La riforma del Corpo dei Cacciatori e l’incremento delle sue fila a cui diede impulso anche Ferdinando II rientrano essenzialmente in una politica di prevenzione messa in atto dopo i moti del 1848. Non a caso questa riorganizzazione procede in contemporanea con il potenziamento delle strutture militari non solo nell’ambito napoletano, ma anche in quello di Terra di Lavoro, in particolar modo nei comuni vicini al Palazzo Reale di Caserta. È in questo periodo che Maddaloni e Casanova – attuale Casagiove – vedono crescere la presenza militare nei propri contesti urbani e sociali. La scelta delle sedi è dettata proprio dalla vicinanza delle due città. In caso di sollevazione, i reparti possono facilmente raggiungere la residenza reale. Quest’opera di potenziamento interessa in modo evidente soprattutto Maddaloni.
Nel 1850 si dà inizio alla costruzione di una nuova caserma militare nel giardino ormai comunale dell’ex convento dell’Annunziata, dopo l’istituzione il 20 marzo del 13° Battaglione Cacciatori composto da svizzeri e destinato a questa città. Viene restaurato il vecchio caseggiato del convento al costo di 15.000 ducati e viene costruita una nuova struttura che si unirà a quella esistente andando poi a formare un quadrilatero. La caserma si chiamerà Annunziata proprio in virtù della denominazione del convento. Per la costruzione del nuovo edificio viene stanziata una cifra di 170.000 ducati, la maggior parte dei quali peserà sulle casse del Decurionato – corrispondente all’attuale Consiglio comunale –.
Per la progettazione e la realizzazione viene chiamato l’architetto militare Carlo de Chollet, che, dal gennaio 1851, si occuperà anche dei lavori dell’ex palazzo ducale di Maddaloni (oggi Villaggio dei Ragazzi).
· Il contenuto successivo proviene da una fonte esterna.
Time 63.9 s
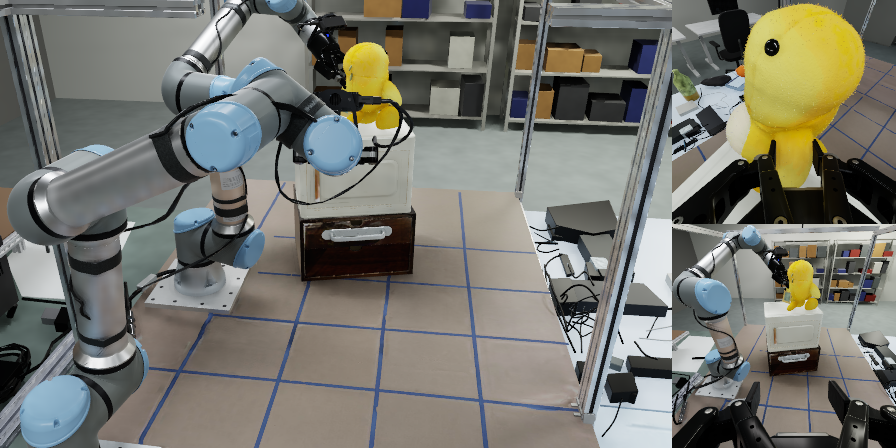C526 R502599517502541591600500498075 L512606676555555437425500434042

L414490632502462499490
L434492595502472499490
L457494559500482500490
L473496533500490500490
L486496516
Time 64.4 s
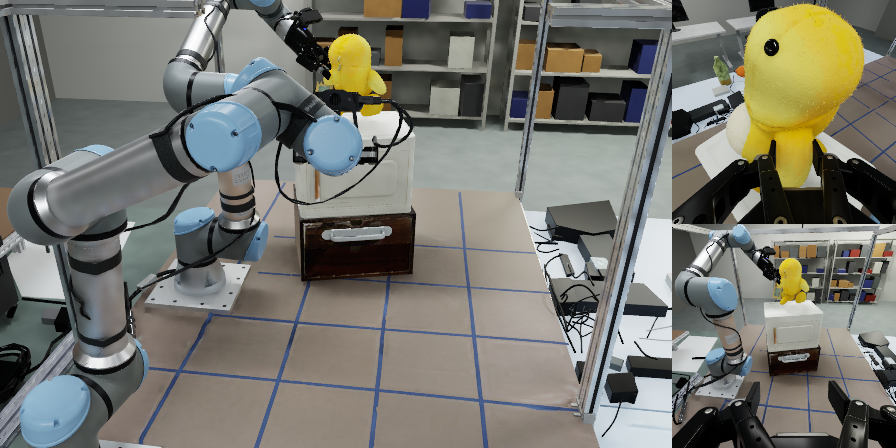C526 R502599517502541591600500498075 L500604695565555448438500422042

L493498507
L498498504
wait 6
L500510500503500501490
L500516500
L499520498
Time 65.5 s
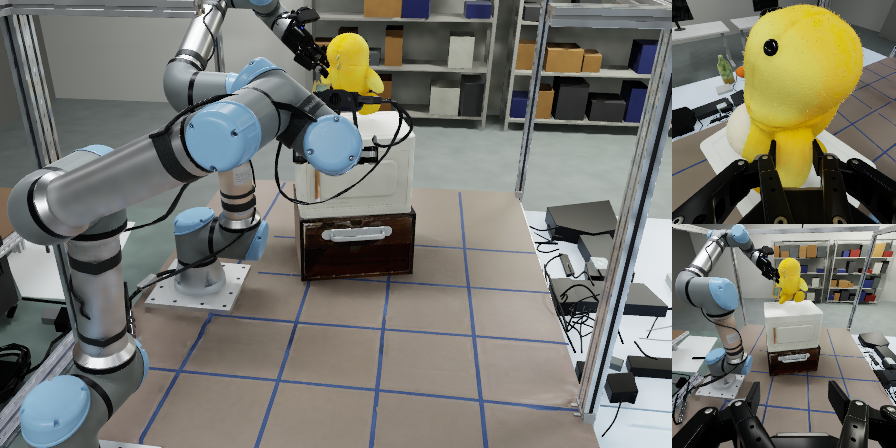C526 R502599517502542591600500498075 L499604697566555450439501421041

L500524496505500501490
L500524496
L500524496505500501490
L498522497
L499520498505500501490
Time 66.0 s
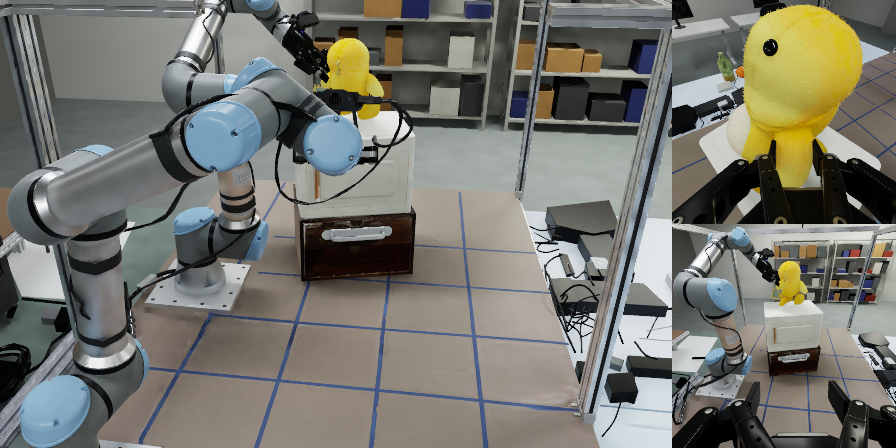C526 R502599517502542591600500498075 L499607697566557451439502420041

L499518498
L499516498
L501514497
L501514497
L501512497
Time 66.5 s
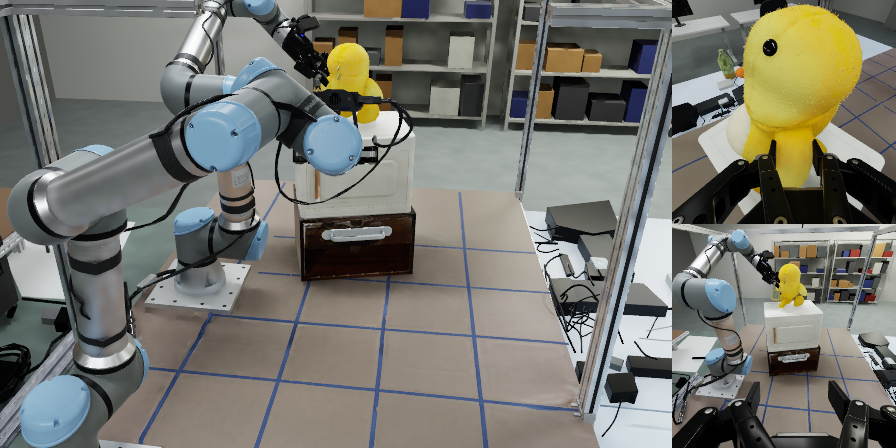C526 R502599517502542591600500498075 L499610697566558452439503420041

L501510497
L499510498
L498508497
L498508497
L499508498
Proprio in questo edificio il 27 aprile 1855 venne impiantato per ordine di Ferdinando II il collegio militare del Regno che venne poi trasferito a Napoli (oggi Nunziatella) il 7 novembre 1859. Nella caserma Annunziata stanzieranno i soldati borbonici del 13° e del 10° battaglione Cacciatori che accorreranno poi a combattere l’avanzata di Garibaldi.

Caserma dell'Annunziata di Maddaloni
Bibliografia
  • M. Montalto, I Cacciatori Napoletani 1821 – 1861, Napoli, Editoriale Il Giglio, 2010;
  • G. De Sivo, Storia di Galazia Campana e Maddaloni, Maddaloni, Tipografia La Fiorente, 1986.